Abstract—Monolithic 3D ICs have vertical interconnects that are comparable in size to local vias, thereby permitting extremely fine-grained vertical integration. SIMON, a lightweight block cipher, is designed and characterized at the GDS level in two types of monolithic 3D design styles: transistor-level, where nMOS and pMOS transistors are split between tiers, and gate-level, where individual gates are partitioned among the tiers. The two 3D implementations as well as a 2D implementation are compared and characterized in terms of area and power. Furthermore, the effect of monolithic inter-tier vias (MIVs) on power and data integrity is analyzed for each custom 3D design.

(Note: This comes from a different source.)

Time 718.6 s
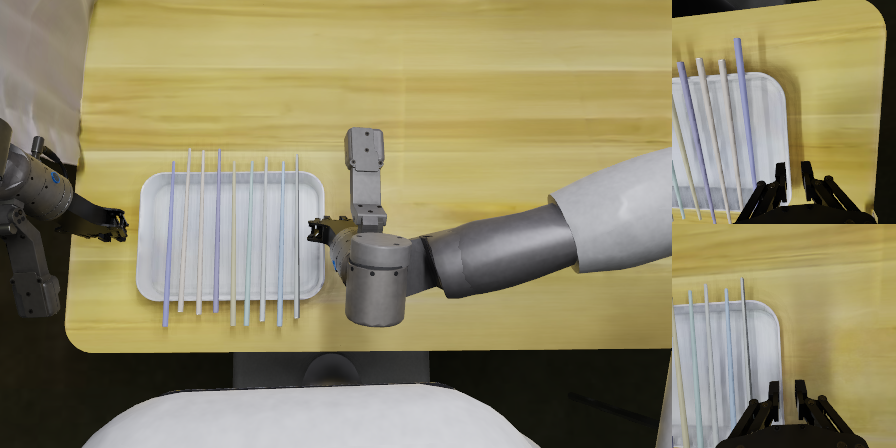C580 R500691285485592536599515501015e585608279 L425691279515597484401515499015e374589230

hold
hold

It is shown that power delivery for transistor-level monolithic 3D design is more challenging since all of the pMOS transistors (that are connected to the supply voltage) are located in the bottom tier where there are limited metal resources due to technology constraints.

*Keywords*—Monolithic 3D integration; power integrity; power delivery networks; ground bounce

## I. INTRODUCTION

Monolithic 3D (Mono3D) integration, unlike other vertical integration technologies, provides unprecedented device and interconnect density [1]. Furthermore, Mono3D integration is compatible with emerging memory architectures and device technologies, making it very promising as a "More than Moore" implementation. For example, carbon nanotube based field effect transistor (CNFET) logic and resistive random acccess memory (RRAM) layers have been implemented in Mono3D SoCs [2]. In Mono3D ICs, communication between tiers is achieved through monolithic inter-tier vias (MIVs), which have comparable dimensions to local metal vias. Thus, MIVs are several orders of magnitude smaller than through silicon vias (TSVs) [3].

There are various design styles associated with Mono3D ICs, as shown in Fig. 1. The primary approaches are transistorlevel, gate-level, and block-level integration. Transistor-level Mono3D involves placing nMOS and pMOS transistors within different tiers and represents the finest-grained integration. Furthermore, it allows for optimization of top and bottom tier devices. This design style requires the development of a new standard cell library, but allows for existing EDA tools (developed for 2D flows) to be used with minor modifications [4].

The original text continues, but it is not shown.